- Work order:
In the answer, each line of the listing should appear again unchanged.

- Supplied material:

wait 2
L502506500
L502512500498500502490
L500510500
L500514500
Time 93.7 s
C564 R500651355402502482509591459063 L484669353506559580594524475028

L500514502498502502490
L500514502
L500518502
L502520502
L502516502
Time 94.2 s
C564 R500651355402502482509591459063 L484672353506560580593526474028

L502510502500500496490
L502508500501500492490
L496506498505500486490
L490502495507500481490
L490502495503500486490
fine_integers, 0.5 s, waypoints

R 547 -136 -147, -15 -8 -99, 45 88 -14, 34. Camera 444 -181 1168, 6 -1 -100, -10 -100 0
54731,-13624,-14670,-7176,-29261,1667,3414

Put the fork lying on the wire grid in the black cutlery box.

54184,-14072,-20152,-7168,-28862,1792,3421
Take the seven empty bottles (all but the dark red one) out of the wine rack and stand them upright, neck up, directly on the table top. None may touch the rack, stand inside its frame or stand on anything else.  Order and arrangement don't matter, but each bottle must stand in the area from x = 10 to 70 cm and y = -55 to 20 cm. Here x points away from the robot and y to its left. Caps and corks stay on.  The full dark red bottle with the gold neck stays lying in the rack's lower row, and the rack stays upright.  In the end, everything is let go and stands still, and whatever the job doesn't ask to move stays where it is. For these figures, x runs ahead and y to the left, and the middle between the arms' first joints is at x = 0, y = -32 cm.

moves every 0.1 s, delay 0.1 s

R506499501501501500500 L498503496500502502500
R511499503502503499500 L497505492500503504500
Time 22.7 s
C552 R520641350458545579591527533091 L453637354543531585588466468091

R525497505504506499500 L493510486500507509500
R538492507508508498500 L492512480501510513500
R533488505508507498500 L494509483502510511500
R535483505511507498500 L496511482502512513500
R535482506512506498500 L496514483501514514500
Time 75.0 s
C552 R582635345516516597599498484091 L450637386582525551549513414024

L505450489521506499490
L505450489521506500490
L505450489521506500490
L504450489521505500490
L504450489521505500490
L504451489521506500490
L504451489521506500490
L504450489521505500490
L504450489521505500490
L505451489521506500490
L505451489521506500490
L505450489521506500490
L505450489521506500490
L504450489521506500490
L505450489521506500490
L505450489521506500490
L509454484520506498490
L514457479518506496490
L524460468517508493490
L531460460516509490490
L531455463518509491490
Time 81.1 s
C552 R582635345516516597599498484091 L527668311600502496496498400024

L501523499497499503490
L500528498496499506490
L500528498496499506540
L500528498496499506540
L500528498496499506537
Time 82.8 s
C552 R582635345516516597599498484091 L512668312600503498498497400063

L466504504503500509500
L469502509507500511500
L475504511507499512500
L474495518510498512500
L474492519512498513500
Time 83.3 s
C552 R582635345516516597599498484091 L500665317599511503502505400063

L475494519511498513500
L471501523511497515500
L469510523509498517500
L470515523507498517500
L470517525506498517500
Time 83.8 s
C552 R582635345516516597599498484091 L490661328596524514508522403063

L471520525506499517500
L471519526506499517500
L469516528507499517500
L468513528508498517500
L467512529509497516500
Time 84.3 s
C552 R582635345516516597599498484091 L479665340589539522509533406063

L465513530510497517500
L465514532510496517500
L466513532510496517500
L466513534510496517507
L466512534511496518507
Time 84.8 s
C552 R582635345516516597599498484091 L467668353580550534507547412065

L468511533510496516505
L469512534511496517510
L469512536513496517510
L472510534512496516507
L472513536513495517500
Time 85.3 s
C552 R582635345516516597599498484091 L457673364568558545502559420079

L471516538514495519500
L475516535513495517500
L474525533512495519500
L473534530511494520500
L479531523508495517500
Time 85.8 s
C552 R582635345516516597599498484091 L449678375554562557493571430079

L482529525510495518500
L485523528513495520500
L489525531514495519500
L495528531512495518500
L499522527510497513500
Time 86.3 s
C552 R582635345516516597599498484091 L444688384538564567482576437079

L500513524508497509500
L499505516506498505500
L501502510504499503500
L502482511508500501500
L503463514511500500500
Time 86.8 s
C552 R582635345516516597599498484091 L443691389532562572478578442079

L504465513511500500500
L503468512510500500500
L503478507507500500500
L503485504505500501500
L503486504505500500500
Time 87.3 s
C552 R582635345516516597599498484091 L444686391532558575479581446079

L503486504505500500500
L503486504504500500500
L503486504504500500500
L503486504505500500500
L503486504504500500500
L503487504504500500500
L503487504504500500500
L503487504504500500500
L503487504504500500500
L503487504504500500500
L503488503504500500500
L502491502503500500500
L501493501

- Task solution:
wait 2
L502506500
L502512500498500502490
L500510500
L500514500
Time 93.7 s
C564 R500651355402502482509591459063 L484669353506559580594524475028

L500514502498502502490
L500514502
L500518502
L502520502
L502516502
Time 94.2 s
C564 R500651355402502482509591459063 L484672353506560580593526474028

L502510502500500496490
L502508500501500492490
L496506498505500486490
L490502495507500481490
L490502495503500486490
fine_integers, 0.5 s, waypoints

R 547 -136 -147, -15 -8 -99, 45 88 -14, 34. Camera 444 -181 1168, 6 -1 -100, -10 -100 0
54731,-13624,-14670,-7176,-29261,1667,3414

Put the fork lying on the wire grid in the black cutlery box.

54184,-14072,-20152,-7168,-28862,1792,3421
Take the seven empty bottles (all but the dark red one) out of the wine rack and stand them upright, neck up, directly on the table top. None may touch the rack, stand inside its frame or stand on anything else.  Order and arrangement don't matter, but each bottle must stand in the area from x = 10 to 70 cm and y = -55 to 20 cm. Here x points away from the robot and y to its left. Caps and corks stay on.  The full dark red bottle with the gold neck stays lying in the rack's lower row, and the rack stays upright.  In the end, everything is let go and stands still, and whatever the job doesn't ask to move stays where it is. For these figures, x runs ahead and y to the left, and the middle between the arms' first joints is at x = 0, y = -32 cm.

moves every 0.1 s, delay 0.1 s

R506499501501501500500 L498503496500502502500
R511499503502503499500 L497505492500503504500
Time 22.7 s
C552 R520641350458545579591527533091 L453637354543531585588466468091

R525497505504506499500 L493510486500507509500
R538492507508508498500 L492512480501510513500
R533488505508507498500 L494509483502510511500
R535483505511507498500 L496511482502512513500
R535482506512506498500 L496514483501514514500
Time 75.0 s
C552 R582635345516516597599498484091 L450637386582525551549513414024

L505450489521506499490
L505450489521506500490
L505450489521506500490
L504450489521505500490
L504450489521505500490
L504451489521506500490
L504451489521506500490
L504450489521505500490
L504450489521505500490
L505451489521506500490
L505451489521506500490
L505450489521506500490
L505450489521506500490
L504450489521506500490
L505450489521506500490
L505450489521506500490
L509454484520506498490
L514457479518506496490
L524460468517508493490
L531460460516509490490
L531455463518509491490
Time 81.1 s
C552 R582635345516516597599498484091 L527668311600502496496498400024

L501523499497499503490
L500528498496499506490
L500528498496499506540
L500528498496499506540
L500528498496499506537
Time 82.8 s
C552 R582635345516516597599498484091 L512668312600503498498497400063

L466504504503500509500
L469502509507500511500
L475504511507499512500
L474495518510498512500
L474492519512498513500
Time 83.3 s
C552 R582635345516516597599498484091 L500665317599511503502505400063

L475494519511498513500
L471501523511497515500
L469510523509498517500
L470515523507498517500
L470517525506498517500
Time 83.8 s
C552 R582635345516516597599498484091 L490661328596524514508522403063

L471520525506499517500
L471519526506499517500
L469516528507499517500
L468513528508498517500
L467512529509497516500
Time 84.3 s
C552 R582635345516516597599498484091 L479665340589539522509533406063

L465513530510497517500
L465514532510496517500
L466513532510496517500
L466513534510496517507
L466512534511496518507
Time 84.8 s
C552 R582635345516516597599498484091 L467668353580550534507547412065

L468511533510496516505
L469512534511496517510
L469512536513496517510
L472510534512496516507
L472513536513495517500
Time 85.3 s
C552 R582635345516516597599498484091 L457673364568558545502559420079

L471516538514495519500
L475516535513495517500
L474525533512495519500
L473534530511494520500
L479531523508495517500
Time 85.8 s
C552 R582635345516516597599498484091 L449678375554562557493571430079

L482529525510495518500
L485523528513495520500
L489525531514495519500
L495528531512495518500
L499522527510497513500
Time 86.3 s
C552 R582635345516516597599498484091 L444688384538564567482576437079

L500513524508497509500
L499505516506498505500
L501502510504499503500
L502482511508500501500
L503463514511500500500
Time 86.8 s
C552 R582635345516516597599498484091 L443691389532562572478578442079

L504465513511500500500
L503468512510500500500
L503478507507500500500
L503485504505500501500
L503486504505500500500
Time 87.3 s
C552 R582635345516516597599498484091 L444686391532558575479581446079

L503486504505500500500
L503486504504500500500
L503486504504500500500
L503486504505500500500
L503486504504500500500
L503487504504500500500
L503487504504500500500
L503487504504500500500
L503487504504500500500
L503487504504500500500
L503488503504500500500
L502491502503500500500
L501493501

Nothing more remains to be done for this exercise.